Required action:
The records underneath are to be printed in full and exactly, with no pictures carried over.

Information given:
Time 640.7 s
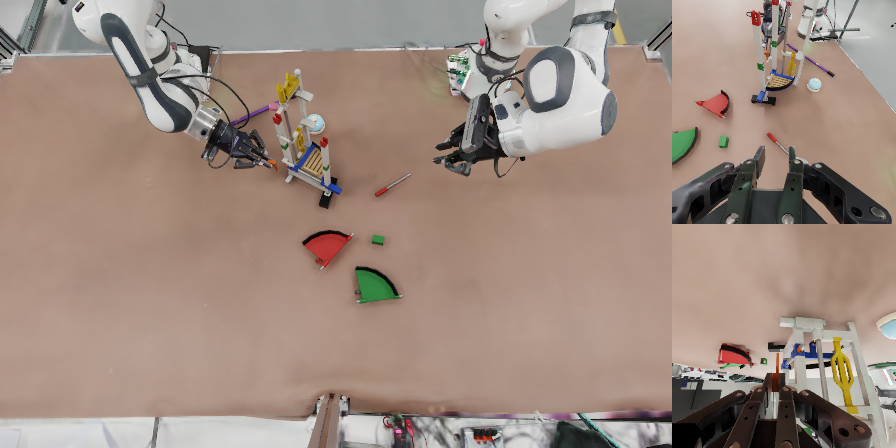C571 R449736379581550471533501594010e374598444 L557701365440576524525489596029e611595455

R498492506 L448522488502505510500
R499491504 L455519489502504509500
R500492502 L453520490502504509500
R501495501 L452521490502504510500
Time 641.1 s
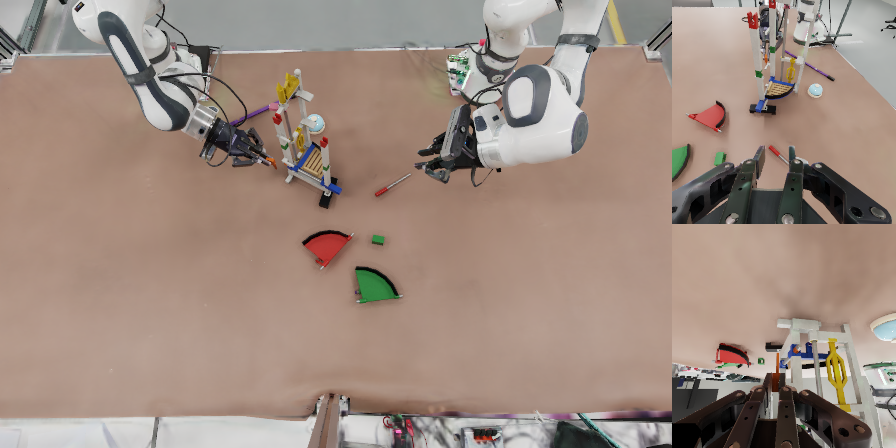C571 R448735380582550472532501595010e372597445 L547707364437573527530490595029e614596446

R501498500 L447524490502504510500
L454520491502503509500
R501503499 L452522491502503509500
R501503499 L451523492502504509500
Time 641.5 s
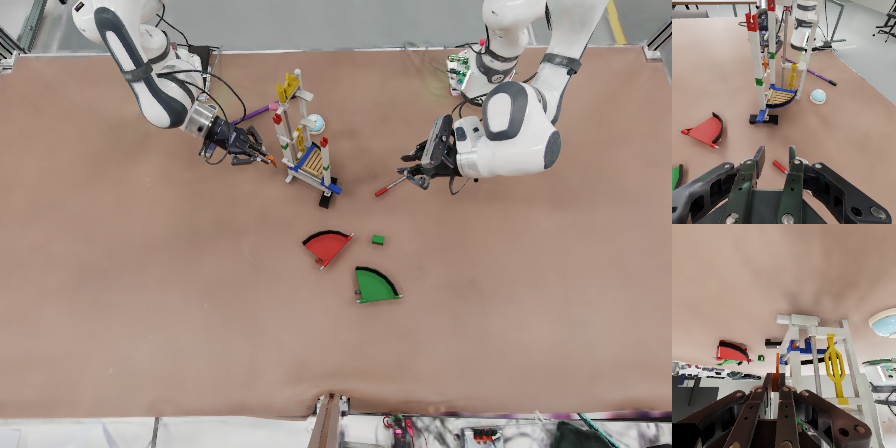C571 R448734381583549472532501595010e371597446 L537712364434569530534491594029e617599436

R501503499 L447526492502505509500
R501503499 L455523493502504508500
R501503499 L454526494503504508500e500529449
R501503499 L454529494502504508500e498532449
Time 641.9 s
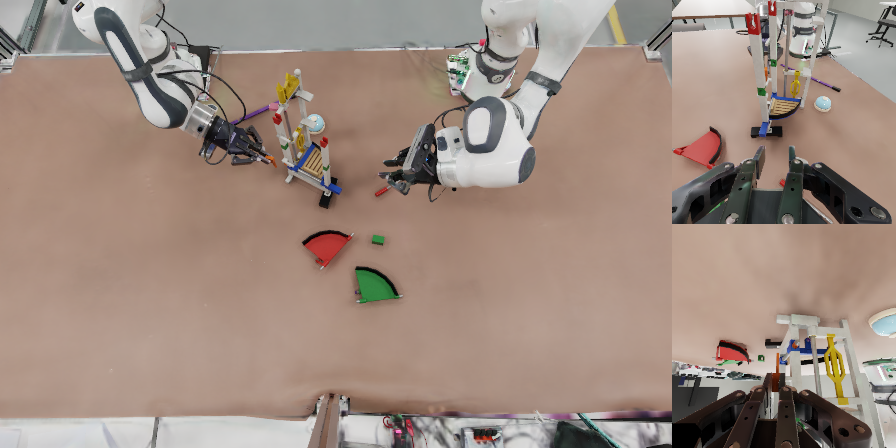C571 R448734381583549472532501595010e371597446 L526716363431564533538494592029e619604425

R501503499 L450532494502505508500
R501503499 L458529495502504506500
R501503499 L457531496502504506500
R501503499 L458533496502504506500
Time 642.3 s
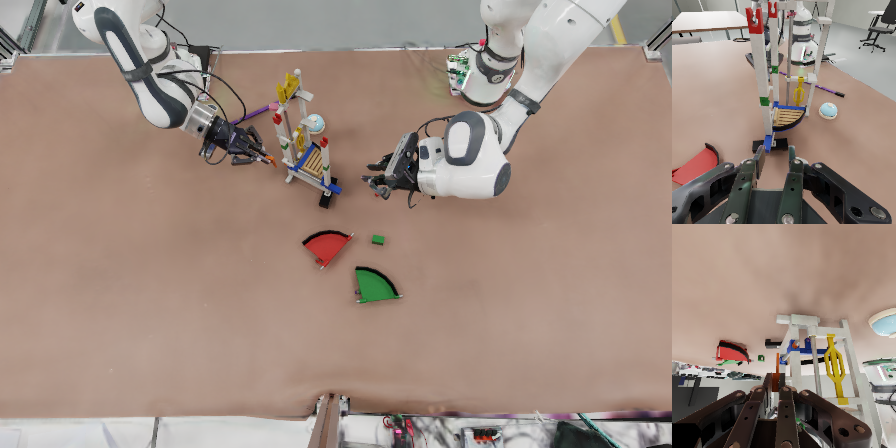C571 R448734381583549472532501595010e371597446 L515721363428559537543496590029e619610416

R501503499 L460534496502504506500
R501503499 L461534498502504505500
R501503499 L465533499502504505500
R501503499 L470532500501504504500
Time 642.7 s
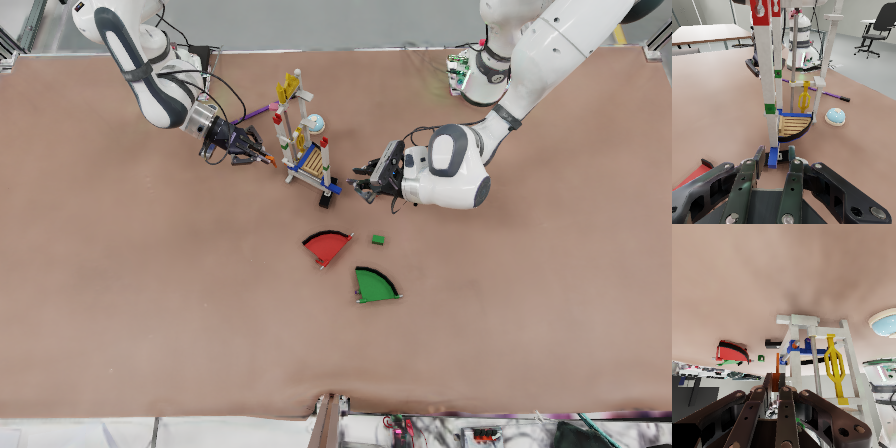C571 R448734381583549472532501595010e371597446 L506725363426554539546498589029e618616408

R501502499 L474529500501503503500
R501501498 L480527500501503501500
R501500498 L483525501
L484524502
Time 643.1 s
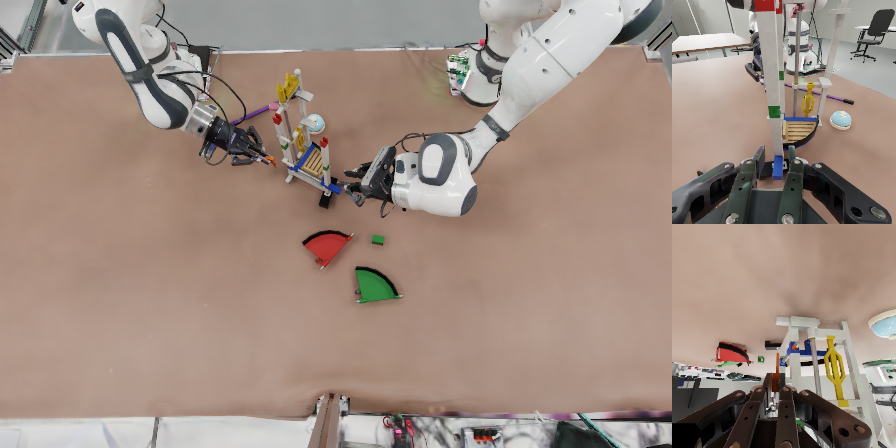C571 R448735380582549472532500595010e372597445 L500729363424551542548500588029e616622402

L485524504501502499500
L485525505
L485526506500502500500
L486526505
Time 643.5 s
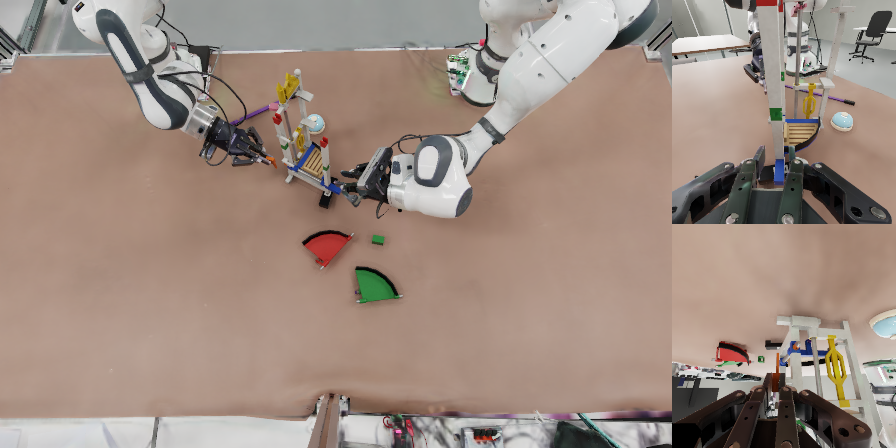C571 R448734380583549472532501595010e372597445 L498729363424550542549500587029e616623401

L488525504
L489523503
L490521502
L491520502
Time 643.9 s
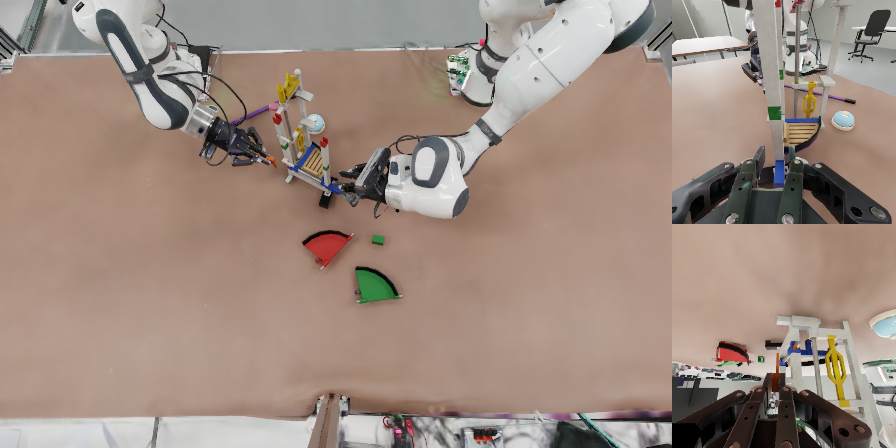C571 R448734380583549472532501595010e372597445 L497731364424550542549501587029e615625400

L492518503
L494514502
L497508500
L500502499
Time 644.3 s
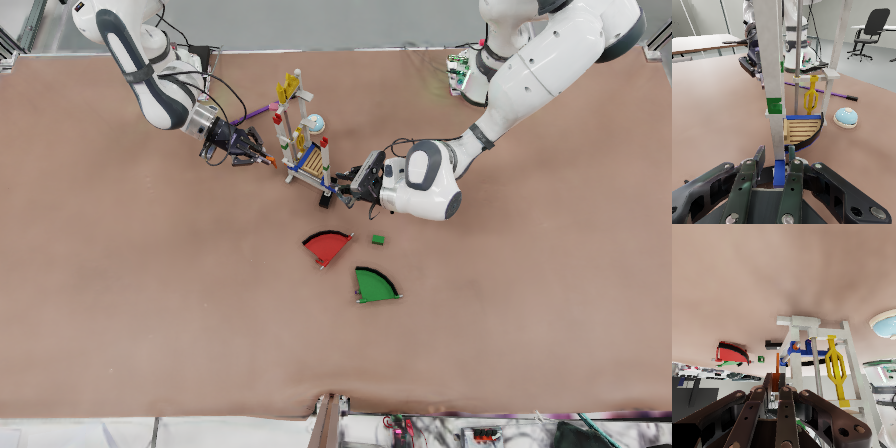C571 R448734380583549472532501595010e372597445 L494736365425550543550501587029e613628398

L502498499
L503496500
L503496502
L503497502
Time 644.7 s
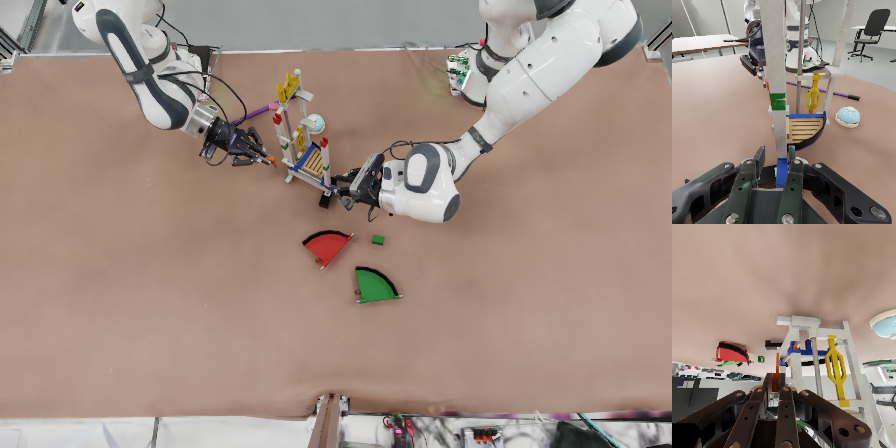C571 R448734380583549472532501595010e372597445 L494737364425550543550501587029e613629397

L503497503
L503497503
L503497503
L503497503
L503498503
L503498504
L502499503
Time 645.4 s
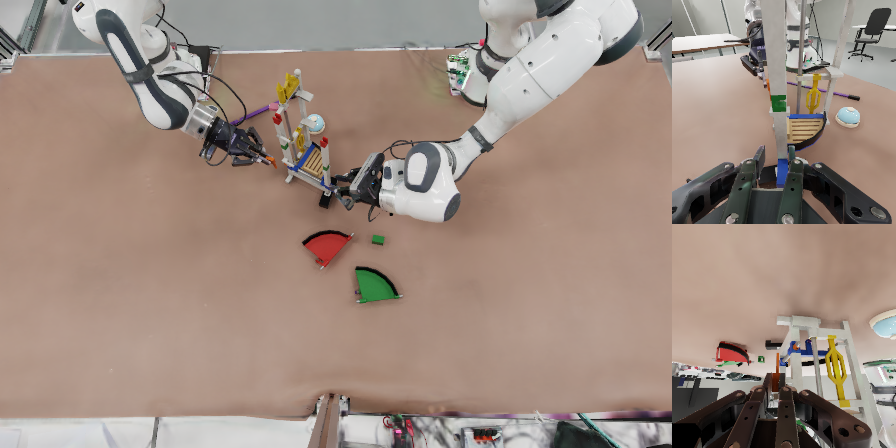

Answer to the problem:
Time 640.7 s
C571 R449736379581550471533501594010e374598444 L557701365440576524525489596029e611595455

R498492506 L448522488502505510500
R499491504 L455519489502504509500
R500492502 L453520490502504509500
R501495501 L452521490502504510500
Time 641.1 s
C571 R448735380582550472532501595010e372597445 L547707364437573527530490595029e614596446

R501498500 L447524490502504510500
L454520491502503509500
R501503499 L452522491502503509500
R501503499 L451523492502504509500
Time 641.5 s
C571 R448734381583549472532501595010e371597446 L537712364434569530534491594029e617599436

R501503499 L447526492502505509500
R501503499 L455523493502504508500
R501503499 L454526494503504508500e500529449
R501503499 L454529494502504508500e498532449
Time 641.9 s
C571 R448734381583549472532501595010e371597446 L526716363431564533538494592029e619604425

R501503499 L450532494502505508500
R501503499 L458529495502504506500
R501503499 L457531496502504506500
R501503499 L458533496502504506500
Time 642.3 s
C571 R448734381583549472532501595010e371597446 L515721363428559537543496590029e619610416

R501503499 L460534496502504506500
R501503499 L461534498502504505500
R501503499 L465533499502504505500
R501503499 L470532500501504504500
Time 642.7 s
C571 R448734381583549472532501595010e371597446 L506725363426554539546498589029e618616408

R501502499 L474529500501503503500
R501501498 L480527500501503501500
R501500498 L483525501
L484524502
Time 643.1 s
C571 R448735380582549472532500595010e372597445 L500729363424551542548500588029e616622402

L485524504501502499500
L485525505
L485526506500502500500
L486526505
Time 643.5 s
C571 R448734380583549472532501595010e372597445 L498729363424550542549500587029e616623401

L488525504
L489523503
L490521502
L491520502
Time 643.9 s
C571 R448734380583549472532501595010e372597445 L497731364424550542549501587029e615625400

L492518503
L494514502
L497508500
L500502499
Time 644.3 s
C571 R448734380583549472532501595010e372597445 L494736365425550543550501587029e613628398

L502498499
L503496500
L503496502
L503497502
Time 644.7 s
C571 R448734380583549472532501595010e372597445 L494737364425550543550501587029e613629397

L503497503
L503497503
L503497503
L503497503
L503498503
L503498504
L502499503
Time 645.4 s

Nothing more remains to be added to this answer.